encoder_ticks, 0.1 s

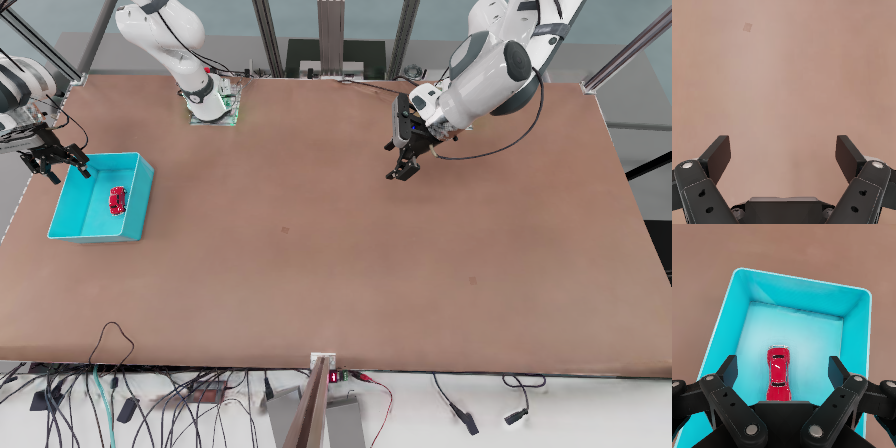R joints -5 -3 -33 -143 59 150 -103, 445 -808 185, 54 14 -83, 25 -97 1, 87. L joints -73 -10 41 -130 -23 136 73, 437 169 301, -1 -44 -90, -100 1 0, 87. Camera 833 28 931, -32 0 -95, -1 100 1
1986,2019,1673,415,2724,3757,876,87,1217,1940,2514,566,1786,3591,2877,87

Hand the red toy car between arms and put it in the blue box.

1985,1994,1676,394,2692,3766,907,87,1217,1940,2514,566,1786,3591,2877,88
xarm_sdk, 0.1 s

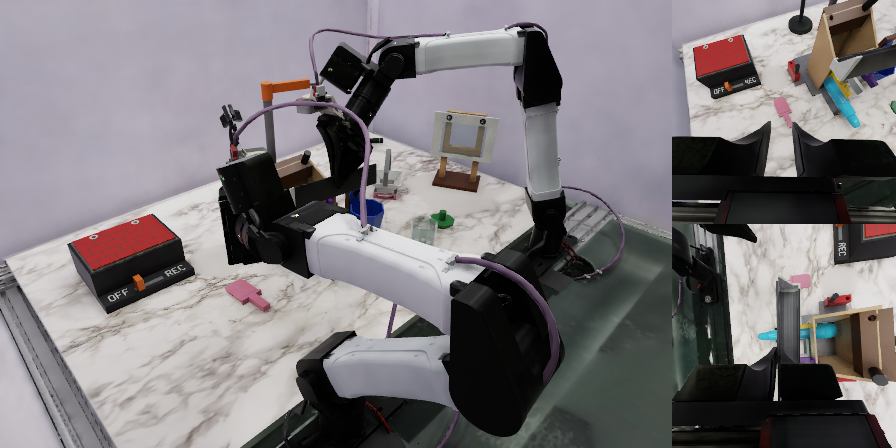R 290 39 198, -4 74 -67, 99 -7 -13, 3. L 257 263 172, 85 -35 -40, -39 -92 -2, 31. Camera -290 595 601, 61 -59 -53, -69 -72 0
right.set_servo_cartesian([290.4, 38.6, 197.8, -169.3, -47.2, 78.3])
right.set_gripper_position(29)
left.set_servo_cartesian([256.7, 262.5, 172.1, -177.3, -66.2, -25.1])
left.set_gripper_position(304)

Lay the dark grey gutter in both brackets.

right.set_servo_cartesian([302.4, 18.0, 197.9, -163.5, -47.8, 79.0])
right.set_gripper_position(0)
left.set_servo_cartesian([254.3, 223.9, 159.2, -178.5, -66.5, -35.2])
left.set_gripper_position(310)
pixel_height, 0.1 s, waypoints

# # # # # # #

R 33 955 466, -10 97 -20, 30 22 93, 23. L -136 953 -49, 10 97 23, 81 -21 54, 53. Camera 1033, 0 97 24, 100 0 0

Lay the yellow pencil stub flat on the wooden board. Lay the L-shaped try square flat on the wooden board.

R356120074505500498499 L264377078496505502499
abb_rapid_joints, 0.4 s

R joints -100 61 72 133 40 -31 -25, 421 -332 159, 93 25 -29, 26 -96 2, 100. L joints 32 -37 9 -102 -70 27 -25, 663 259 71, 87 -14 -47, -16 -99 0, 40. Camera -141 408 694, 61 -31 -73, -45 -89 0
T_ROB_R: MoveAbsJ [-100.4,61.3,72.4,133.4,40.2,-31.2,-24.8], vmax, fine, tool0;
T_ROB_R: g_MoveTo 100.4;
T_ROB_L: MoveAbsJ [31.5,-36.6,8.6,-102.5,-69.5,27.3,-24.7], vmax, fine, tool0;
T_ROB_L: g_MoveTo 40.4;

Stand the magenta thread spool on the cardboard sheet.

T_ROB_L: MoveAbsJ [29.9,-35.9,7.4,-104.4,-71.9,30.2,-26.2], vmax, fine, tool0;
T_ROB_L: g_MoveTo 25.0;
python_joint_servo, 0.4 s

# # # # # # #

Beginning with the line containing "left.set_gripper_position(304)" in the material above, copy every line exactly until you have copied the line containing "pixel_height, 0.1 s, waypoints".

left.set_gripper_position(304)

Lay the dark grey gutter in both brackets.

right.set_servo_cartesian([302.4, 18.0, 197.9, -163.5, -47.8, 79.0])
right.set_gripper_position(0)
left.set_servo_cartesian([254.3, 223.9, 159.2, -178.5, -66.5, -35.2])
left.set_gripper_position(310)
pixel_height, 0.1 s, waypoints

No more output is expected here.